Saturday, October 11, 2014

‘Lying eyes' create serious problems for death penalty option

 
Gas chamber is one of the death penalty options

The death penalty is favored by many Americans, while experts tell us how witness mistakes create wrongful convictions. Lying eyes and witness mistakes have caused too the wrongfully convicted to spend long years in prison and likely innocent people to have been executed, according to legal experts. 

As folks who stand at the bar of justice wait for honest decisions about their guilt or innocence, sometimes the balance is swayed by witness error. Experts maintain it is a major problem in the criminal justice system, as innocent people languish in jail for years because of these errors. How and why does it happen?

Various research studies have indicated that witnesses err when making judgments about crimes. It has been found that in 75 percent of cases overturned by DNA testing,  eyewitness accounts were wrong, according to the Innocence Project.

Research conducted at Pennsylvania University by Mary Beth Oliver, a media studies professor, found people often get details wrong when race is a factor. She examined viewer memory of black and white criminal suspects in a newscast. When these viewers watched a news story with both black and white suspects, then were given a wanted poster of either an African American or white suspect, they often identified the African Americans as the ones guilty.

“Over time,” Oliver wrote in a report published in the Journal of Communications, “participants who had seen the Caucasian suspect in the news story were increasingly likely to mistakenly identify African-Americans as the ones guilty of a crime. In addition, endorsement of anti-black attitudes was associated with decreases in mis-identification of Caucasian photographs and increases in misidentification of African-American photographs.”
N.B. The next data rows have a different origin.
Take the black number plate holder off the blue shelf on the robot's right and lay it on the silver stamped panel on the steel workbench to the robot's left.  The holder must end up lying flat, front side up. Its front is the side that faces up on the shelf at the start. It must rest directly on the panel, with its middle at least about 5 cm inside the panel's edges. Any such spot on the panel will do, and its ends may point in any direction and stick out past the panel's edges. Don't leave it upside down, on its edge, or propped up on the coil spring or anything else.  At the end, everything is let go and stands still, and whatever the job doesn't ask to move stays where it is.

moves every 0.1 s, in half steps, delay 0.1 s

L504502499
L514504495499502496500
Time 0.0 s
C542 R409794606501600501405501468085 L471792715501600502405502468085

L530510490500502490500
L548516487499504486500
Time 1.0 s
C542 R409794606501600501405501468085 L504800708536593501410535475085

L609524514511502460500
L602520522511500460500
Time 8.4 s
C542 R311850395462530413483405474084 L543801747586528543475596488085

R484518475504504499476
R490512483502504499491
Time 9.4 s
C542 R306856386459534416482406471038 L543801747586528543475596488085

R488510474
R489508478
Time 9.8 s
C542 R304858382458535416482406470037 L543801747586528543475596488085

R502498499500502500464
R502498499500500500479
That type of wrong eyewitness testimony has led to wrong convictions, as in the case of someone discussed in the article about the Penn State research. A man by the name of Ronald Cotton spent 11 years in prison for a rape he did not commit, having been picked out of a lineup by victims, one ambivalent but persuaded by the earlier identification. Both of these witnesses misidentified Cotton, which led to his sentence. He was found guilty even though physical evidence at the scene indicated another man may have committed the crime. That other man, Bobby Poole, eventually confessed to both rapes.
A review of 53 cases of wrongful convictions in New York State revealed the following to be the paramount causes, according to a study presented by the New York Bar Association. These were the causes found:
• Government Practices: one or more general errors by a government actor (a prosecutor,member of law enforcement, or judge). • Identification Procedures: the misidentification of the accused by the victim and/or one or more eyewitnesses. • Mishandling of Forensic Evidence: errors in the handling or preservation of key forensic evidence and/or the failure to use DNA testing. • Use of False Confessions: the extraction and use of what turned out to be a false confession by the accused
There have been 241 wrongful convictions in the United States according to the Innocence Project. This is the breakdown according to race: 143 African Americans 70 Caucasians 21 Latinos 2 Asian American 5 whose race is unknown.
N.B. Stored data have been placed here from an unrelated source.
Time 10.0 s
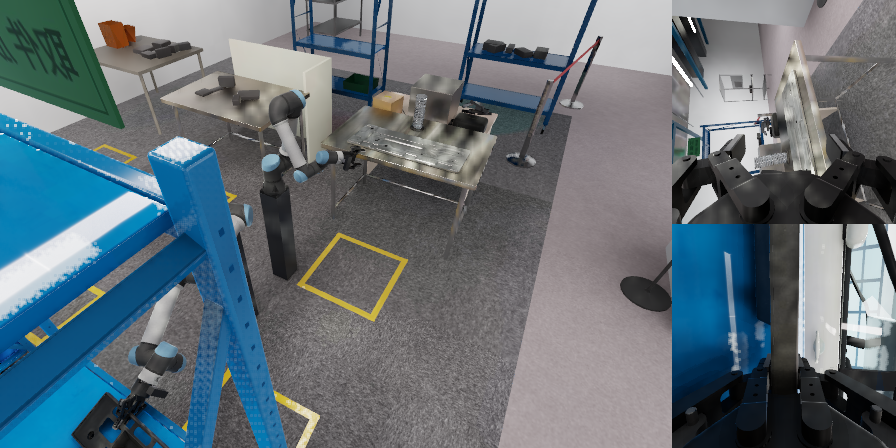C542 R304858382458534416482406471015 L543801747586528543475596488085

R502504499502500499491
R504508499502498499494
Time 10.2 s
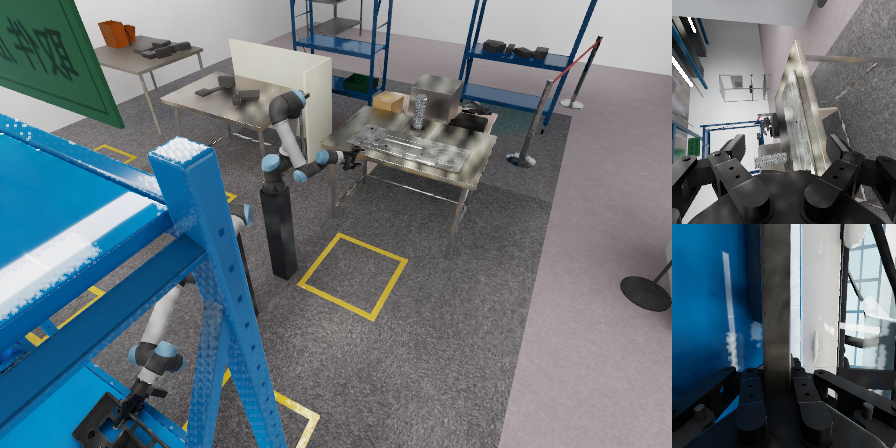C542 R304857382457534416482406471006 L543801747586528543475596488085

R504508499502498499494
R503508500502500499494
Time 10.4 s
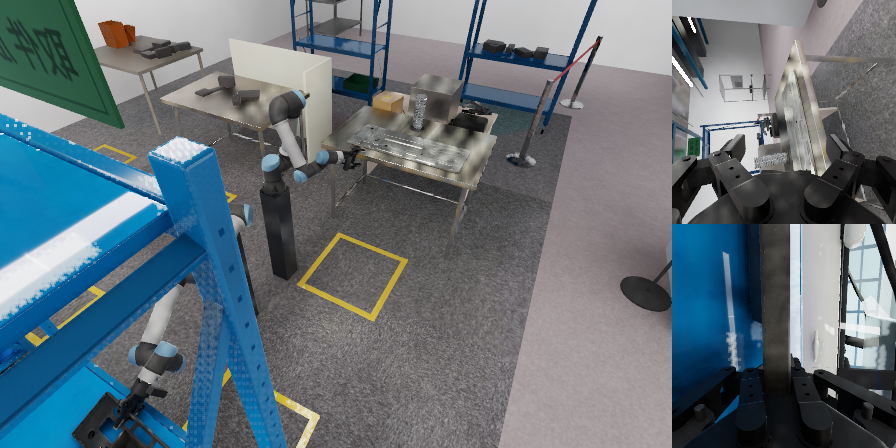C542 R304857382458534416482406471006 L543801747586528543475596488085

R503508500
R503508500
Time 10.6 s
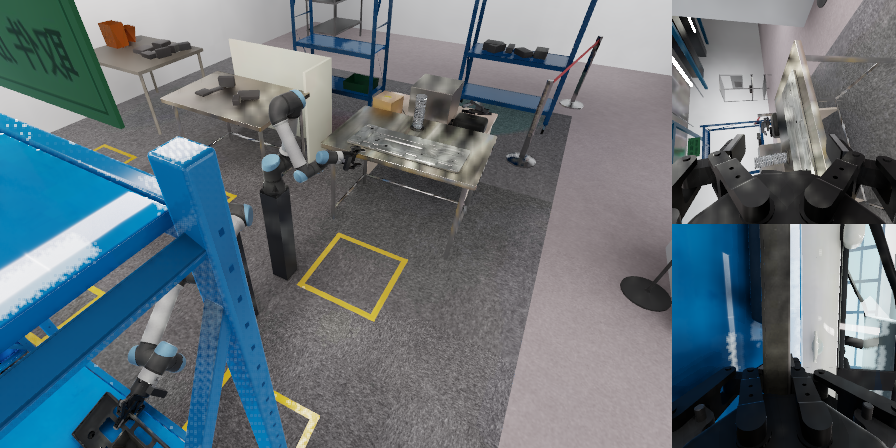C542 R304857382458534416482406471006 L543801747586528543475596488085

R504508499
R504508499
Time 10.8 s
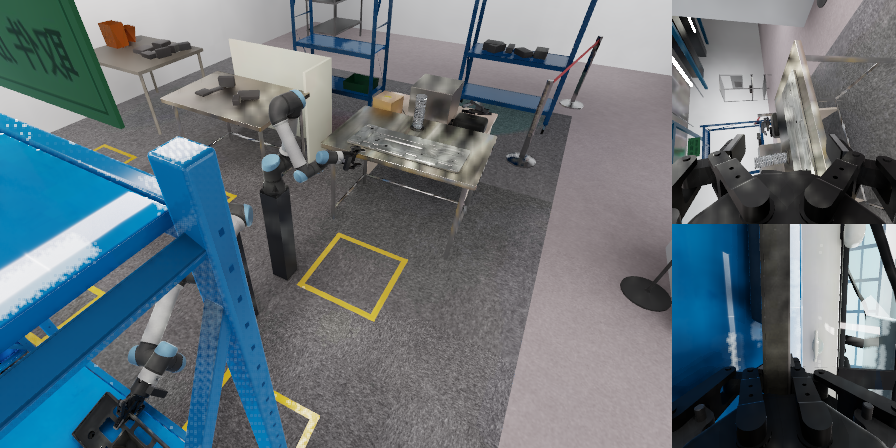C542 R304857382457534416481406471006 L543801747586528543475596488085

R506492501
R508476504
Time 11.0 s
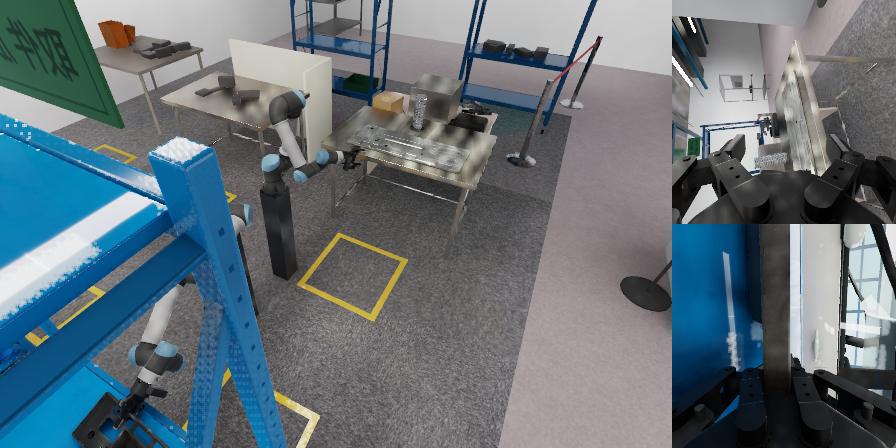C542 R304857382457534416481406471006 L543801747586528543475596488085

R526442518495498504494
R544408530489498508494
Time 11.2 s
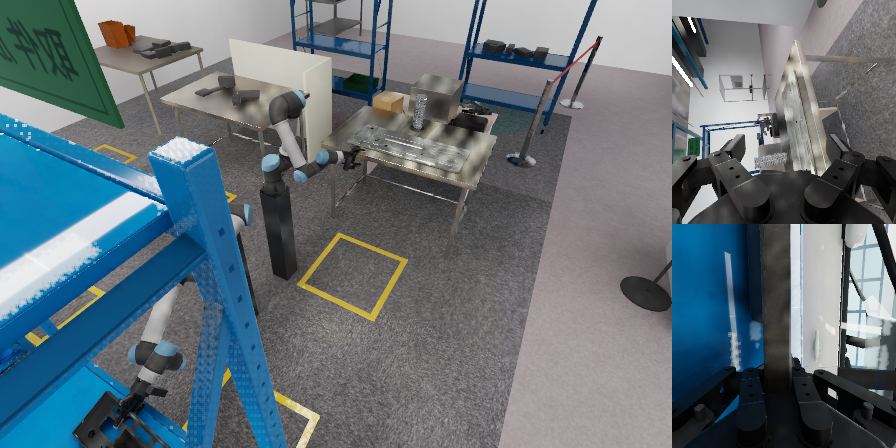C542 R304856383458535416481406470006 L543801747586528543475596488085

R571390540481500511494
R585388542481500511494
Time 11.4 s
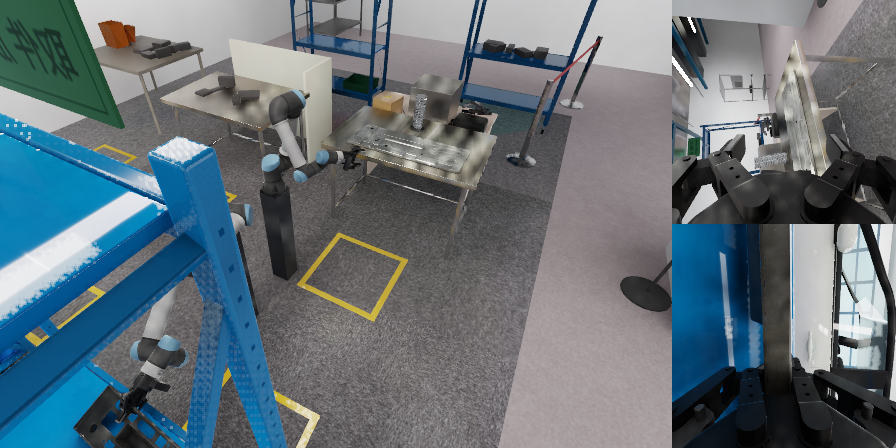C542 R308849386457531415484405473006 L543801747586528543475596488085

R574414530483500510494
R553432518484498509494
Only about half of those wrongfully convicted have been financially compensated, although 27 states are presently working on this issue. Still it is telling that given the information about wrong eyewitness accounts, specifically about African Americans when compared to white suspects, the large number of African American convictions certainly shows race to be an issue in the criminal justice system,with an imbalance in how justice is meted out, sometimes wrongfully.
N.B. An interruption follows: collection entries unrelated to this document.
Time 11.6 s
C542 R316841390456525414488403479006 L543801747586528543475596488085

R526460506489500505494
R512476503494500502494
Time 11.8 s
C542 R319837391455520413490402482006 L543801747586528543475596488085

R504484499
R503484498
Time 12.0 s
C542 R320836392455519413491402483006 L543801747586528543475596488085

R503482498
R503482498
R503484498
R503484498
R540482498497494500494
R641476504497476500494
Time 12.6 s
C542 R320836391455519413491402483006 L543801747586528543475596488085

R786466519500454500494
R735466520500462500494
With these facts in mind, one wonders why the clamor for the death penalty continues loud and long, even in questionable cases.  Realizing that witnesses can err, and providing research on the subject, may help the system make modifications so that wrongful convictions do not occur.  Knowing that an error identifying the wrong person can lead to that wrong conviction, and eventually, the death penalty may allow the public to reconsider whether it is worth the risk that an innocent person spends years in prison or dies because of witness mistakes.